After four years with RUF International, my wife and I were invited to visit the cities and campuses of eight Chinese professors and research scholars we had welcomed into our lives at Georgia Tech. Our 2008 China trip was extensive – 24 days. Chinese friends we had earlier welcomed into our lives and homes now served as our hosts among their families and in eight cities. Once again, I prayed for wisdom. But, this time, in a more specific way: “Lord, show me the most effective ways to reach China and the Chinese for your kingdom and to grow Christ’s church.” Once again, God answered that prayer through at least three memorable encounters.
While in Beijing, in the Forbidden City, I visited rooms memorializing Matteo Ricci and his younger protégés, who were the first Jesuit missionaries to China. They were the most accomplished astronomers at the Imperial Court, successfully predicting solar eclipses that were considered auspicious events. In 1601, Ricci was invited to be an adviser to the Imperial Court, the first Westerner to be invited into the Forbidden City.
While in the ancient capital of Xi’an, I visited the museum that houses the Nestorian Stele. This Tang monument was erected in AD 781 to document the first 150 years of Christianity in China. The stele is inscribed with the names of Syriac messengers who brought the “Luminous Religion” – the religion of light – to China in AD 635. These westerners may not have been vocational missionaries, but traders doing business using the ancient Silk Road network.
While in the southern capital of Nanjing, I visited the home, now a museum, of John Rabe, the German head of the Siemens Corporation in China before and during the Japanese invasion, the “Rape of Nanjing.” As a former Hitler Youth and ostensibly an Axis “ally” of the Japanese, Rabe used his influence to not abandon his lifelong Chinese friends and employees. He refused evacuation with other German nationals. Instead, Rabe worked with a small group of Western missionaries to set up the Nanjing Safety Zone, where hundreds of thousands of Chinese women and children found safety and refuge. Rabe’s letter to Berlin to alert Hitler of the atrocities his Japanese allies were committing was intercepted by the SS. Rabe was deported home.

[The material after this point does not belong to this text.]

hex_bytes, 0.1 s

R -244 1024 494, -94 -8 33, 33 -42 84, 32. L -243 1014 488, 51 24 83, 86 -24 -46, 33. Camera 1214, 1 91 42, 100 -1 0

What wisdom, 智慧, did I gain from this second trip? I realized that some of the most effective ways to reach China and the Chinese are not vocational missionary efforts, but through: 1) scientific exchanges (hence, ministry among international students and scholars); 2) business and trade exchanges; and 3) western expatriate professionals in China who love their Chinese friends to such an extent that they will risk their own lives to save them.